Unearthing Cham links with Indonesia
Dr. Pierre-Yves Manguin is a member of the Ecole francaise d'Extreme Orient (EFEO) and teaches at the Ecole Pratique des Hautes Etudes in Paris. He has lived and worked in Indonesia for extended periods, and his research focuses on the history and archaeology of the coastal states and trade networks of Southeast Asia, in Indonesia for example, about the Sriwijaya Kingdom in South Sumatra and the Tarumanagara in West Java.
Manguin spoke to contributor Kunang Helmi regarding the current exhibition on Champa sculpture in Paris and some of the ties this culture shared with ancient Indonesian civilizations.

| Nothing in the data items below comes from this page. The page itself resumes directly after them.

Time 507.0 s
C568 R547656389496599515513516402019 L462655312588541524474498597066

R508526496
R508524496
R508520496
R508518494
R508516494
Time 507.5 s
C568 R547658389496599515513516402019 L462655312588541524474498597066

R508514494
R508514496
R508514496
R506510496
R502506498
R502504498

Question: It was most interesting to find out that many Cham converted to Islam. What do you know about the Muslim Cham in connection with ancient Indonesia?
Answer: We know that links with Muslim Cham communities played an important role in the Islamization of Java in the 15th century. The Putri Campa tomb in Trowulan keeps alive the memory of such links. Relations with insular Southeast Asia were, however, not always peaceful, and historical sources have records of 9th and 10th century expeditions by Malay or Javanese fleets that destroyed local temples and cult images.

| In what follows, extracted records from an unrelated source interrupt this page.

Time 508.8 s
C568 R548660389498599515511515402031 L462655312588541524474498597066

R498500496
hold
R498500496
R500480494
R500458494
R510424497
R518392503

Can we still find Muslim Cham in other countries besides Vietnam today?
The vast majority of Muslim Cham live in Cambodia, where they emigrated starting with the progressive destruction of the Champa kingdom at the hands of the Vietnamese. Many of these, in turn, emigrated during the Khmer Rouge period to Peninsular Malaysia (particularly to Kelantan), where they have formed a thriving and deeply religious community.
What about the destruction of material relics of their civilization in 20th-century Vietnam?
As you mentioned destruction by bombs, I would like to point out that destruction by American bombs were actually most prominent at My Son, as well as at Dong Duong.
Another point that was puzzling in the catalog was the mention that red-brick constructions were primarily a Cham invention, What do you know about this fact pertaining to Indonesia?
Brick monuments are quite common in other parts of Southeast Asia, the more so in regions where suitable stones are not as readily available as in Java or Cambodia.
In Indonesia, for example, all temples at the large 6th- to 10th-century sites of Batutjaya and Cibuaya in West Java -- both Buddhist and Hindu monuments -- were made of bricks, as were most of those built in Sriwijayan times in Sumatra. Even in Central Java, many temples,-- most of them now vanished -- used bricks as building material.